I've heard up and down and around since I popped out offspring that "it takes a village". I think most people use this phrase as either a jab or an excuse.

I've had moms tisk at me while grocery shopping "it takes a village" dripping from their mouths as they watch my kid have a meltdown on the produce isle. Sometimes they say it with a simper, like my failed parenting isn't that bad because "it takes a village".

I've heard other parents use this term as an excuse for lax or halfhearted parenting, like the village will pick up the slack somehow and their kid will turn out just fine despite their lazy attitude.

I was all too aware of the village when I went out to get my license renewed. Because I lost it. So naturally I went to get a new license one Friday morning, my 12 month old son in tow.

Reuben was fine. He was toddling around, people were smiling and congratulating me on having such adorable offspring. But all too soon he was running everywhere throughout the very small waiting room while I was desperately trying to fill out paperwork and remember my number and watch my kid all at the same time.

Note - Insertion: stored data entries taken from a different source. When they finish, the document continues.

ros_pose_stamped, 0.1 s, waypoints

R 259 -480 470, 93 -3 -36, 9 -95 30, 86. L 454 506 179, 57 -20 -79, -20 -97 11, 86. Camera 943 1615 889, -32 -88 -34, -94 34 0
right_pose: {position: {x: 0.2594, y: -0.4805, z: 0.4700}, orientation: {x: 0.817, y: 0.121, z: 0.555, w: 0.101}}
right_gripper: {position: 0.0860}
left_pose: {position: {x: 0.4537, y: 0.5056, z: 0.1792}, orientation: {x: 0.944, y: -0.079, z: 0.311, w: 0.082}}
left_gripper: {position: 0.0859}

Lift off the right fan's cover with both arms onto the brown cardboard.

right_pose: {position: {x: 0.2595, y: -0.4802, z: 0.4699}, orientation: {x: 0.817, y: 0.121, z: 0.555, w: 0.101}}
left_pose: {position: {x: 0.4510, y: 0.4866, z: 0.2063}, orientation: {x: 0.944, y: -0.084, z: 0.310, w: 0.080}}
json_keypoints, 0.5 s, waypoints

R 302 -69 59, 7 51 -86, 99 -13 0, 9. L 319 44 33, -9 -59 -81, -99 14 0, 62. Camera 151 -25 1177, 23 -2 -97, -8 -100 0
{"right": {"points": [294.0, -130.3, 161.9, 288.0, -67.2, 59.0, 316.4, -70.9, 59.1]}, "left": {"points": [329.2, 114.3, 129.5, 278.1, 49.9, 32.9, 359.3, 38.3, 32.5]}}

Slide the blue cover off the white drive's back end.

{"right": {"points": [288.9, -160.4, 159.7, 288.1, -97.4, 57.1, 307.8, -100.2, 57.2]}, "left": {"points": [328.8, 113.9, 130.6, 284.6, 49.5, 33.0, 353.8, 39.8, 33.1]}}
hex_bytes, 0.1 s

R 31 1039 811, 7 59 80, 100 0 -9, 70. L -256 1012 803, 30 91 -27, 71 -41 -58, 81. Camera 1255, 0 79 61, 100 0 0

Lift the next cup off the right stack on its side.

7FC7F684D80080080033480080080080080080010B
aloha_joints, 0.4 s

It was quite stressful.

As I was trying to intently recall some personal information from the depths of my mommy brain and impart it in written form, Reuben decided to stick his hand in the trash. I realized this ten seconds later to my absolute horror and sprang up to grab him and chastise him.

One lady, next to me, the one who when I arrived had been so kind to complement my son on his adorable face, turned to me and said she'd been wondering when I was going to get him. "Parents these days, they just let their kids run everywhere. You need to be more watchful" She said.

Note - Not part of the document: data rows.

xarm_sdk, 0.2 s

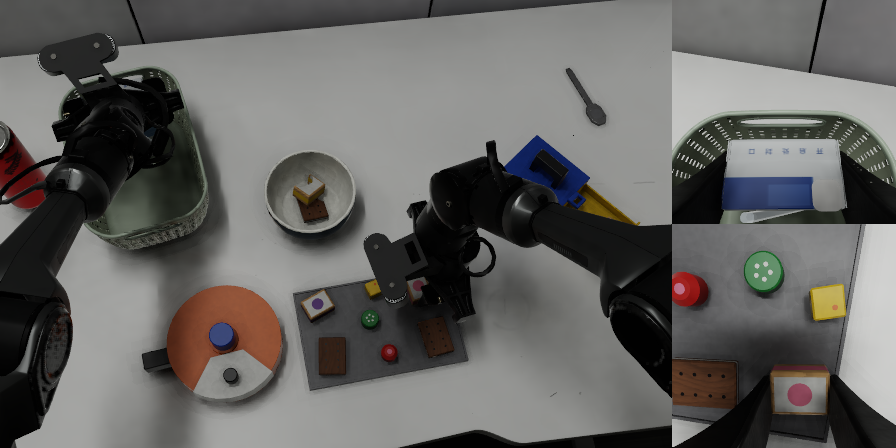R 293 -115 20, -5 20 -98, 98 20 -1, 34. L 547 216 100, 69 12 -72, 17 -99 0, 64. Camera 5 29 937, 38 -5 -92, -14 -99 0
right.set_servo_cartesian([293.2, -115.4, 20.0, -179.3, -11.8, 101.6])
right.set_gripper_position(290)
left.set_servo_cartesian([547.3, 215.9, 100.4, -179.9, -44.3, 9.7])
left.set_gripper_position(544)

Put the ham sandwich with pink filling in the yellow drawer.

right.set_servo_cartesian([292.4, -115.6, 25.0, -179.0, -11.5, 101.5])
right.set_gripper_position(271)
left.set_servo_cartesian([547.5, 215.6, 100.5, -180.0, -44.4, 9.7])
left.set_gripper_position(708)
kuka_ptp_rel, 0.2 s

I felt very small in that moment. But at the time I really didn't know what else to do. The room was pretty crowded with other people who were also visiting the DMV that day and I wondered if they too thought my parenting lax. I finished my paperwork. Reuben cried once or twice so I nursed him. You try nursing a toddler in a room full of strangers. Two people stared. To make it all worse, Reuben would not stop trying to get to the trash for the rest of my visit. Even when I was finally at the counter, explaining my lost license predicament, he would not behave. Several times I had to stop mid sentence and retrieve him. He would not remain in my arms but screamed so I set him down, trying to finish as fast as I could, because holding a kicking, screaming toddler is harder than chasing one.

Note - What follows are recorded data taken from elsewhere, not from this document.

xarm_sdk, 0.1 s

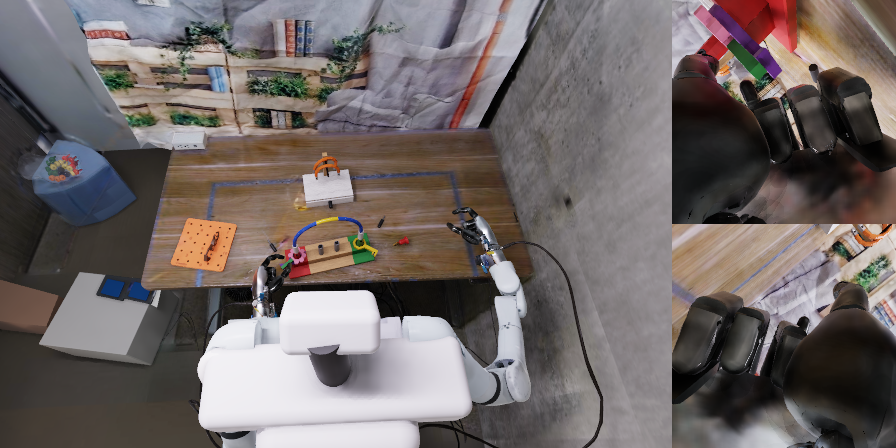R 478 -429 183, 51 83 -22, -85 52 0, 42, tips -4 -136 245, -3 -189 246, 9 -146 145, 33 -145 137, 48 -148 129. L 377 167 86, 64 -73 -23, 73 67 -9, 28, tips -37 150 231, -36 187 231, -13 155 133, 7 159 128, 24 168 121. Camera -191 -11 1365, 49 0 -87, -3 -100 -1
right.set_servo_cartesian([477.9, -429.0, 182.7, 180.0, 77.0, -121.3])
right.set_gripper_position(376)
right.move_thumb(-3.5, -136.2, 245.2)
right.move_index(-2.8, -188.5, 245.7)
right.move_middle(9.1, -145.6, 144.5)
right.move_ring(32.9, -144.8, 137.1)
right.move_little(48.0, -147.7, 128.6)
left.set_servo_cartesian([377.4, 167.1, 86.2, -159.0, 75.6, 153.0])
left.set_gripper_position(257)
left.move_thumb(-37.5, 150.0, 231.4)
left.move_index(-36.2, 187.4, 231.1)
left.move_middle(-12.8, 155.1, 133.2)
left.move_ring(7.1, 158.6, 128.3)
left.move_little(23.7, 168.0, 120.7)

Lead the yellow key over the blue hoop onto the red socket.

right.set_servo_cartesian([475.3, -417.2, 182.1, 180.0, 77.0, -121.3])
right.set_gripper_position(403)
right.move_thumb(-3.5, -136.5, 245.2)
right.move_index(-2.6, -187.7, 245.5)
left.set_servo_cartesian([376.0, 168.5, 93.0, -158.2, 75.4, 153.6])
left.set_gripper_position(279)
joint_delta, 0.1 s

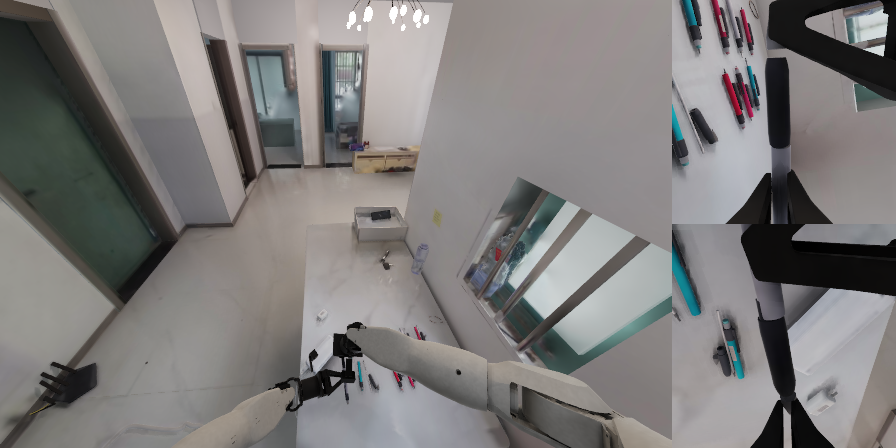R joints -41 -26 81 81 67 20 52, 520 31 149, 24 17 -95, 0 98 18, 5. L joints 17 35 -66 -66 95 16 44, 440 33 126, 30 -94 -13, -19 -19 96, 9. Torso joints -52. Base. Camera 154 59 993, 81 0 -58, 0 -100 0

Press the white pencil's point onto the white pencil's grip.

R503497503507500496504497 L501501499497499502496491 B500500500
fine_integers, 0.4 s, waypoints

And then I went home and cried.

Hindsight is everything. For one, I wish I had asked that lady why she hadn't seen fit to warn me when Reuben had started to get close to the trash. I was trying to do two things at once. She, and everyone else in there, let my son stick his hand in a trash bin without saying anything to me, his mother. They let him almost eat paper from the bottom of a trash can. I feel sick even thinking about it.

This is only one example of many I could choose to tell. And my son is only one. I have to be subject to this "village" for many more years to come, and I'm already tired of it.

This is why I think the village is a joke.  Everyone is always saying it takes a village but no one wants to be the village. That's "other people's" job. Their job, it seems, is to sit back, judge you, and enjoy the show. Or smugly tell you how to do better.

We need to be the village. Do you hear me? You should be the village you expect from other people. Our society is way to caught up in our own drama and we all need to learn to love others better, with intention and without an ulterior motive. Start small in your own community. Branch out from your own home and family. But above all, give yourself grace and give strangers ever more grace in abundance because you don't know their background or circumstances. And you don't know what they might need, either, but I can tell you they don't need you to watch their kid play with trash. They need your help. We all need help.

Motherhood is isolating. The village could make that better, but instead they make it worse.They point fingers when they could be offering a helping hand. They turn away in pride when they could kneel down to assist. And then they have the audacity to lecture you about how much water is in your boat while you are drowning. You'd think they'd get a bucket or something. But no, you should have known better than to try and sail when a storm was coming. If only storms were subordinate to the whims of personal desire. 

I believe it is the job of "the village" to support families. It is not the job of the village to raise my son. It is not their job to point out everything I am doing wrong. I think their role is one of guidance. And I think the village is mostly non-existent these days, full of judgmental men and women whose actions and worlds speak of malice and careless attitudes, not of comfort or compassion. We judge instead of love.

It takes a family to raise a child. It takes a village to support a family. Be the village you want to see.